Itis an object of the present disclosure, amongst other objects, to mitigate at least part of the aforementioned disadvantages of the prior art. Specifically, one object of the present disclosure is to mitigate security risks associated with password storage for the broader general public, without sacrificing convenience.

In view of this object, a method for securely storing a password in a database according to a first aspect of the present disclosure is provided. The method preferably being computer-implemented.

The method comprising the steps of: - receiving a password to be stored in a database, the password comprising one or more characters; - performing a first transformation, comprising: - determining numerical values on the basis of the one or more characters of the password, and - converting the password to a numerical sequence representative of the password based on the determined numerical values; - accessing a unique table, associated with the database, the unique table comprising one or more predefined numerical values respectively corresponding to one or more predefined character strings; - performing a second transformation, comprising: - matching the numerical sequence to one or more predefined numerical values of the unique table, and - converting the numerical sequence to a substitute password by combining one or more the predefined character strings corresponding to the one or more matched predefined numerical values of the unique table; - performing a third transformation, comprising: - converting the substitute password to a hashed password by hashing the substitute password; - storing the hashed password in the database.

In the above method, the password of the user is not simply hashed and saved in a database, but exposed to three transformations. The database is provided with a unique table, associated to the database, which contains numerical values that correspond to one or more character strings.

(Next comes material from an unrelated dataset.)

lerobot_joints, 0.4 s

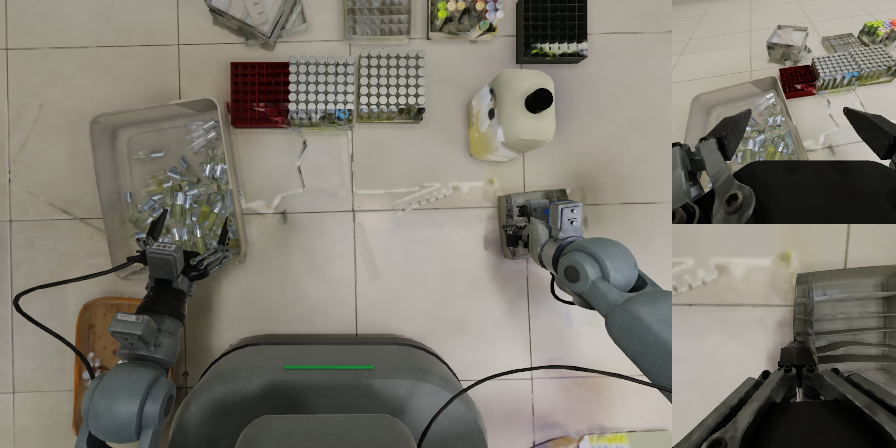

Preferably, those character strings comprise a relatively large number of characters, such as more than 100 characters. The table is unique to the database, or more specifically to the entity managing the database. For instance, the entity is a company or government entity, and the database is part of the online platform of the entity which a user of the entity can log onto. Accordingly, each entity making use of the above method for securely storing passwords has their own unique table. The first transformation transforms the original password of the user to a numerical sequence, for instance by assigning numbers to characters (e.g., ASCTI-encoding). In the second transformation, the numerical sequence is essentially compared against the predefined numerical values of the unique table, and the character strings linked to these predefined numerical values are used to construct a substitute password on the basis of the numerical sequence. As mentioned earlier, such string may comprise, for instance, more than 100 characters. Hence, the outcome of the second transformation can be a very long password, even though the original password of the user can be short and simple. Lastly, in the third transformation, the substitute password (instead of the original password, as used in the prior art) is hashed, and the hashed password is saved (or stored) in the database.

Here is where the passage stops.